I could tell myself about how cowardly I’ll feel afterwards, how one punch can sear a reaction and guilt into my consciousness, no matter how drunk I am at the time. I think it would be easy to forewarn myself about how two pints will give you hangovers passed the age of 22 or which relationships will cause the most harm but I wouldn’t want to impede myself from the lessons I’ve learned.
I could tell myself that I’ll be the happiest in my career when I’m wiping down an empty bar after serving the unrelenting New Year’s Eve crowd at five o’clock in the morning on a zero hour contract.
Or perhaps, I could tell myself that I’ll be at my unhappiest when I’m waking at five o’clock in the morning to arrive at a nine to five desk job early enough to combat an exhaustive workload. Again, much like my relationships, I wouldn’t want to forbid myself of these punishing experiences.
But, why wouldn’t you want to warn yourself? I hear you mumble into your mobile device, or at least I ask myself whilst waking in a cold sweat following a day of interviews. The truth being, I don’t think it’s the why, I think it’s the worry that concerns me. I worry about who I’d be today if I’d have received that letter from a future me.
He’d likely be a safer, cautious and perhaps a well-adjusted individual who doesn’t need the aid of rain sounds to drown out his thoughts before falling asleep. If it’s all the same, I think it’s ok to have not heard from me, six years ago.

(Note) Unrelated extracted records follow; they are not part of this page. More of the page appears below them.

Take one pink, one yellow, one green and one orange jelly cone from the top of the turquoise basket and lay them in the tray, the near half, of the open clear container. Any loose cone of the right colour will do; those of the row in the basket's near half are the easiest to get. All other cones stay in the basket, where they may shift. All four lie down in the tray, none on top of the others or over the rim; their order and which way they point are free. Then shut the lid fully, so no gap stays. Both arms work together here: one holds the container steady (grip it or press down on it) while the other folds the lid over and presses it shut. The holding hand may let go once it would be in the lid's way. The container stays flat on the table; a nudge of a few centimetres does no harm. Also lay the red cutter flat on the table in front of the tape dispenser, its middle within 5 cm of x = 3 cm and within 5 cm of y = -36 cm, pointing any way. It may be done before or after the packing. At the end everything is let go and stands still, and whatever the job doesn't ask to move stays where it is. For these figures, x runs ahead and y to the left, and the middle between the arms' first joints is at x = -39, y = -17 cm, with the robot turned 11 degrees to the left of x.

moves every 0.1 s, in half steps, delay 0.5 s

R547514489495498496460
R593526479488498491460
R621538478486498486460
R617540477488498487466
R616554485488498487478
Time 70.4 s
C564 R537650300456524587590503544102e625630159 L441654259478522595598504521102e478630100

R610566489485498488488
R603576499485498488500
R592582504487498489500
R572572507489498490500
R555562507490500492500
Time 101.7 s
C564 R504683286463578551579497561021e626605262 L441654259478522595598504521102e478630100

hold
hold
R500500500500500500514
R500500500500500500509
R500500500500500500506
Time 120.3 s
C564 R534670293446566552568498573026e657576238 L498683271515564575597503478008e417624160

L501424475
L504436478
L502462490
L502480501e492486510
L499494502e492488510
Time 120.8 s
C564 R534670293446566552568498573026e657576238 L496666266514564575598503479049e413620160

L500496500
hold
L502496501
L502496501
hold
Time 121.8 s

I recently watched Avengers: Endgame again, I think we’re on the twentieth showing in our household now. The time travel always fascinates me, Bruce Banner explains it best how if one is to change something in the past, they’ll create a new timeline, a branched reality of the current lineage. If there’s any truth in the matter then I’d like to think there is a reality I’ve written to my younger self and I’ve made somewhat of a more successful life for myself because of it.
But for now, I’m happy selling metaphorical three-legged chairs in a parallel universe and that’s ok too.
So, interviewer, what happened? I took a different career path.